In typical fashion, Dad and I fished separately, not even thinking about it, the distance between us going unnoticed. Through my years of angling I’ve recognized when I approach water with rod in hand, everything and everyone disappears. I find myself casting flies alone, look up and wonder where everyone else has gone, and how far away is the truck?

As Dad waded into the river, he quickly vanished upstream, eyes focused on the stones in the riverbed, hunting artifacts. I’ve seen him do this a million times. When we’d go arrowhead hunting back when I was a kid he’d step out of the truck and wouldn’t look up for six hours. He would methodically pace a farm field sometimes stopping to wipe the dirt from a chunk of flint, analyzing it, stuffing it in his pocket, followed by more pacing. Arms behind his back, one hand grasping the wrist of the other, hunched over with eyes darting over the freshly tilled soil. Much like myself on a river. Cast, retrieve, two steps, cast, retrieve, on repeat like a skipping record. Then I look up and it’s dark, and I’m alone, frustrated at the impatience of the sun.
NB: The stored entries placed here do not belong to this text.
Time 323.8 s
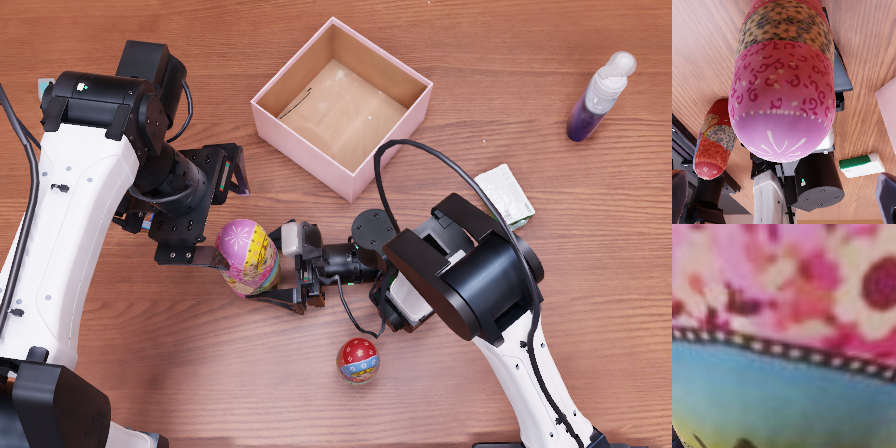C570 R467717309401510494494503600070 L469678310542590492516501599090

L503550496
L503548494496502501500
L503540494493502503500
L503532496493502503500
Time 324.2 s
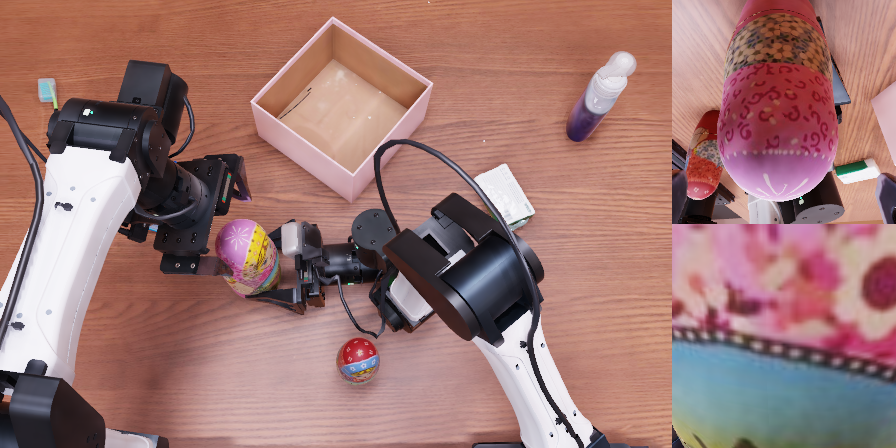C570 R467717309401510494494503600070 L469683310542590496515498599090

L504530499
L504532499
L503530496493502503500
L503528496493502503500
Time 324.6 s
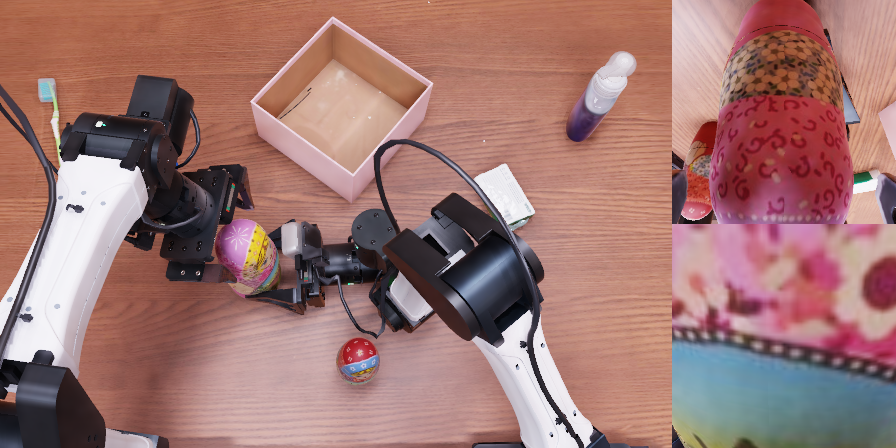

When we finally came back together later in the afternoon to make sure the kids hadn’t drowned, he said he’d caught some fish that he’d never seen before on his spinning rig, one being a rock bass. And that’s how we seem to fish “together”. Same river on the same day, not knowing what the hell the other is doing. I had a feeling one or more of his pockets was also full of interesting rocks.

There were hikes to incredible vistas and waterfalls, stories from years past, and great food washed down with cold beers. The last day was decidedly a river day and we enjoyed the cool water until thoroughly pruned. Before heading back to the cabin and whiskey and fireflies and family, I clipped off the white streamer that had produced a few chubby smallmouth and a rock bass with its wild red eyes, and dug into my warm water fly box for the smallest bass popper I had and tied it to the 5x tippet in the shadows of the limestone cliffs. Knowing this would be my last few casts in this magically foreign landscape, I let out line and allowed the popper to float in my wake, and I turned my gaze upwards for the first time in hours.
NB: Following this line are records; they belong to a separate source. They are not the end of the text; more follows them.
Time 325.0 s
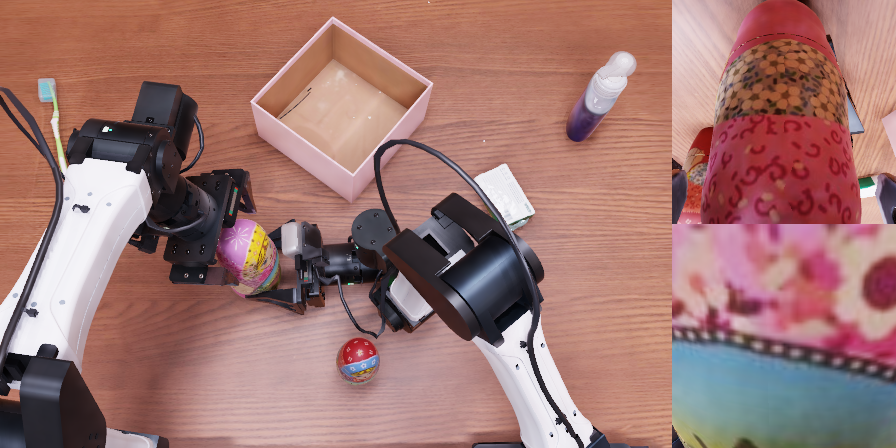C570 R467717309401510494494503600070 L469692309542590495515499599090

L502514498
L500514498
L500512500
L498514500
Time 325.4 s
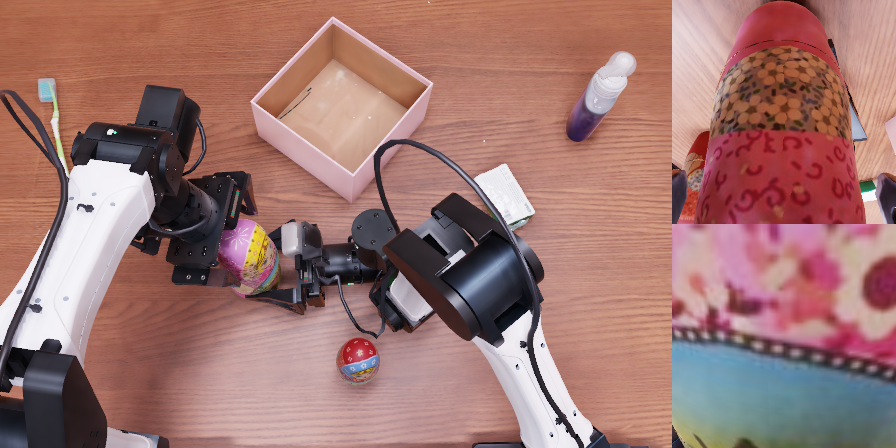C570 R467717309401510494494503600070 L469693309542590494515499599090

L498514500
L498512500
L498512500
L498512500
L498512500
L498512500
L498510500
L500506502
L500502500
Dark shadowy green canopies of the hardwoods I could scarcely identify clung to the rolling hills like a biker’s thick beard. Only a few songbirds flitted among the branches then vanished into the darkness of the canopies before I could identify them. Three hundred foot tall sheer limestone cliffs at the river bend rose vertically with black and grey water stains streaming their cheeks like prom night mascara.
A light breeze came off the crystal clear water hitting my cheeks and reminded me that I was a fisherman, and not some casual observer. While boundless beauty surrounded me, there was also hundreds of long-ear sunfish waiting for me below the film, so unlikely in this place with their magic mushroom trip patterns and iridescent Texas sunset colors splashed across their tiny scales.

I set the little green popper skyward and laid it down in the silvery reflection of a long slow moving pool about the size of a football field. The charging wake, splash, and hookset delivered instant adrenaline to my brain and immediately balanced the scales of what fly fishing is to me and what arrowhead hunting is to Dad. A fully immersive environmental and spiritual experience; as long as you look up now and again.